Apache Arrow includes a large number of types, ranging from primitive ones (fixed-length and variable-length) to complex and nested types (list, struct, map), all the way to user-defined types and extensions that have become standards within the user community, such as GeoArrow11. In addition, the format integrates several techniques typical of columnar formats, such as dictionary encoding and run-length encoding, and takes advantage of modern CPU architectures by using parallelization (SIMD) and optimizing memory usage, as described earlier.
Apache Arrow Inter-Process Communication (IPC) represents the protocol layer that allows Apache Arrow to transfer data between processes and systems while preserving the same in-memory representation, avoiding costly conversions12. The fundamental unit of this exchange is the RecordBatch, that is, as already discussed, an ordered collection of columns (arrays), all of the same length but potentially of different types, described by a shared schema. The IPC protocol organizes communication as a unidirectional stream of binary messages - mainly Schema, RecordBatch, and DictionaryBatch - encapsulated in a format that separates metadata and data: the former, serialized via FlatBuffers, fully describes structure, types, and buffer positions; the latter contains the actual memory blocks, aligned and organized so that they can be reconstructed through simple pointer arithmetic, without copying.

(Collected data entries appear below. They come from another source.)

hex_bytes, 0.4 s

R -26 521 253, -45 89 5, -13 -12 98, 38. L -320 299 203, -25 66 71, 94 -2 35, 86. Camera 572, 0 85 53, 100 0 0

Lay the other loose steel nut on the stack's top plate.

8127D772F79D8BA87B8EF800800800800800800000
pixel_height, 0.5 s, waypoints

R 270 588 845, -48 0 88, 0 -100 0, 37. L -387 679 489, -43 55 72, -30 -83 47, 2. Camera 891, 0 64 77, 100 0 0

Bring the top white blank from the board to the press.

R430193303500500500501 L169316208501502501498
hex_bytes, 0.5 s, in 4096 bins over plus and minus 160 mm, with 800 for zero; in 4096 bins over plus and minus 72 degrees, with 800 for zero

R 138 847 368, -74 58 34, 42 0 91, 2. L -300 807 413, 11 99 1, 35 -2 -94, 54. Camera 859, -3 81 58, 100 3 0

This design is what enables the zero-copy paradigm: the receiver can interpret the data by reading only the metadata and directly accessing the underlying buffers.
Within IPC, however, Arrow distinguishes between two different modes, designed for different needs. The streaming format is intended for the sequential transfer of data: the stream begins with a Schema valid for all subsequent batches, followed by any DictionaryBatch messages and by the RecordBatches, which may also be interleaved. In this case, the reader consumes messages one after another, checking each time whether the stream continues and what the size of the next message is; the end may be explicitly signaled with an end-of-stream marker or simply by closing the channel.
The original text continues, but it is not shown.